In the hilltop city of Ragusa, one of the Baroque jewels of southeastern Sicily, two artisans are keeping a Sicilian tradition alive through grit, passion and storytelling. Damiano Rotella and Biagio Castiletti are the artisans behind Cinabro Carretti, an evocative workshop where they showcase and share their know-how about the Carretto Siciliano, or Sicily’s painted cart.
These brightly painted, horse-drawn carts are unique not only for their function, but for their aesthetic. Widely used on the island between the 1800s to mid 1900s, the painted cart is an integral part of Sicilian folklore and iconography. “The same way that monuments and buildings tell the story of our humanity, the Carretto Siciliano tells the story of Sicily,” says Damiano. “It’s an art form that we need to preserve as testament to what once existed, the way we used to live.”
Damiano and Biagio have been producing and painting these carts for 40 years collectively and feel called to promote their know-how and tradition. “We’re proud of our craft because it’s something that was passed down to us orally. Producing Sicilian Carts isn’t something you learn at school, from a book or online. It’s something that you learn from a maestro by training in his workshop,” explains Damiano.
100 years ago, the cart owner was a worldly businessman. Traveling for work was dangerous, but prestigious, so the cart was a status symbol that demonstrated the cart owner’s professionalism and financial success. The more intricate the paintings, the more the businessman had invested in a talented craftsman. “The cart was also a source of pride for the painter, who could demonstrate his talents to the world beyond his town,” says Damiano.
Like dialects and traditions, the style of each painted cart varied widely between artists and between towns. But what they had in common was thematic: the carts were painted with stories of heroes or religious figures who conveyed the ideals of chivalry, honor, faith and justice. Orlando Furioso, a Christian knight with an unrequited love for princess Angelica, makes a frequent appearance on the carts as well as in Sicily’s puppet tradition. The carts would be drawn by horses or donkeys similarly outfitted with vibrant details.
Today, the Carretto Siciliano is only used for weddings or folk festivals, though Damiano and Biagio continue to produce them. “As artisans, it’s our job to help preserve and communicate the tradition,” says Damiano. “We invite visitors to tour our bottega, we travel to other workshops to share knowledge, and we go to schools to tell children about our craft. With bright colors and shapes, the carts are a visceral experience that grab your attention – so they’re a great storytelling tool for children.”

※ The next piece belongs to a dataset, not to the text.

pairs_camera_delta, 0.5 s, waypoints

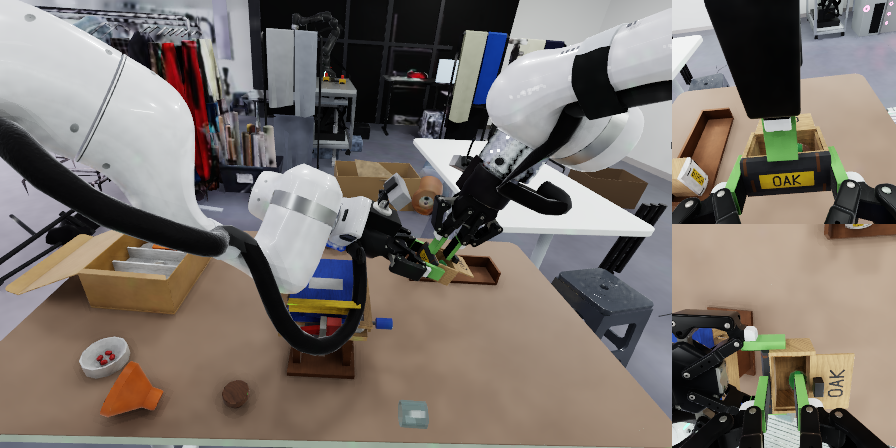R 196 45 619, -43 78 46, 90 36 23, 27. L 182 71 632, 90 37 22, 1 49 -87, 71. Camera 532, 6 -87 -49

In fact, it was a brightly colored Fiat 500 that caught my eye in Ragusa years ago and lured me into Cinabro Carretti’s workshop to learn about this trade. Famed photographer Steve McCurry, too, photographed the artisans at work during one of his trips to the island. Even Dolce & Gabbana, the Italian fashion house that bills itself as a cultural ambassador for Sicily, sought out Damiano and Biagio for a collaboration with Smeg on their “Sicily is my Love” line of kitchen appliances. “From toasters and citrus juicers to mixers and refrigerators, we treated each object as if it were a cart – filling in every empty space with a design,” says Damiano. And they have also designed tins for Fiasconaro’s artisanal panettoni.
“We do this work for passion, because we love the Sicilian cart – we love these colors and this art form. We’re always looking for creative ways to share our heritage with the world,” he adds.